China, a co-riparian state and strategic partner, has likewise conveyed that tampering with Pakistan’s share would destabilize regional peace and invite global scrutiny. Other world leaders, particularly within the UN climate and environmental forums, have echoed the principle that rivers must retain ecological flows to the sea. India increasingly finds itself isolated in trying to brand environmental necessity as “wastage.”

Nevertheless, Pakistan’s response must be bold, strategic and multidimensional. We must strongly pursue legal redress through the International Court of Justice, and World Bank, and leverage scientific evidence at climate and environmental fora. Domestically, infrastructure projects like the Diamer-Bhasha Dam should be fast-tracked — although not at the expense of the delta’s survival. The Green Pakistan Initiative, while ambitious, must be critically reassessed to prevent the over-allocation of water if any, to corporate agriculture at the cost of environmental flows.

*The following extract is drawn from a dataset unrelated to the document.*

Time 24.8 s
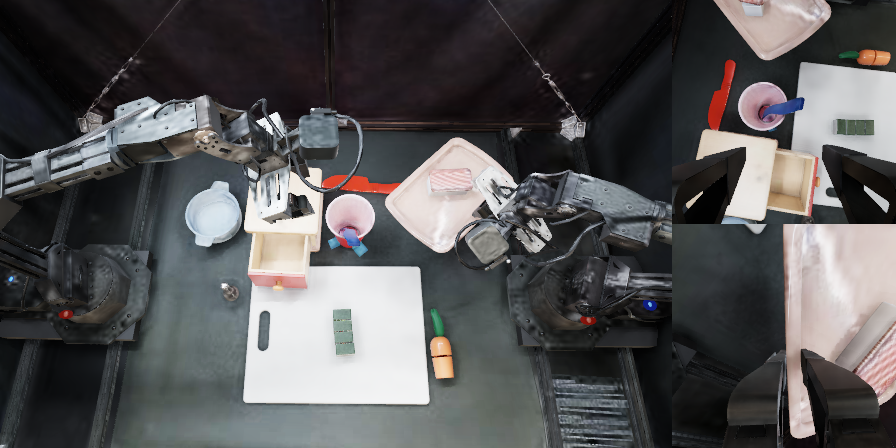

This is a fight that transcends borders. A river that does not reach the sea is a dying river. India’s recent actions — including obstructing Indus Waters Treaty obligations — are not just about controlling water; they are about wielding geopolitical leverage and eroding Pakistan’s environmental sovereignty. Pakistan has remained diplomatically cautious while India has been trying to dominate her obscure diminishing narrative. However, silence and any softness, if any, must end. The Indus River has flowed into the sea for millennia — long before treaties and borders were drawn. That final act of the river is not a failure of governance; it is the signature of a living ecosystem. To choke that flow is to invite ecological collapse and societal ruin.

India’s argument is not just scientifically inaccurate — it is a politically calculated strategy aimed at eroding Pakistan’s rights. Our answer must be rooted in science, sovereignty and unity. Let the world remember: when a river no longer reaches the sea, it is not just water that is lost — it is a nation’s future.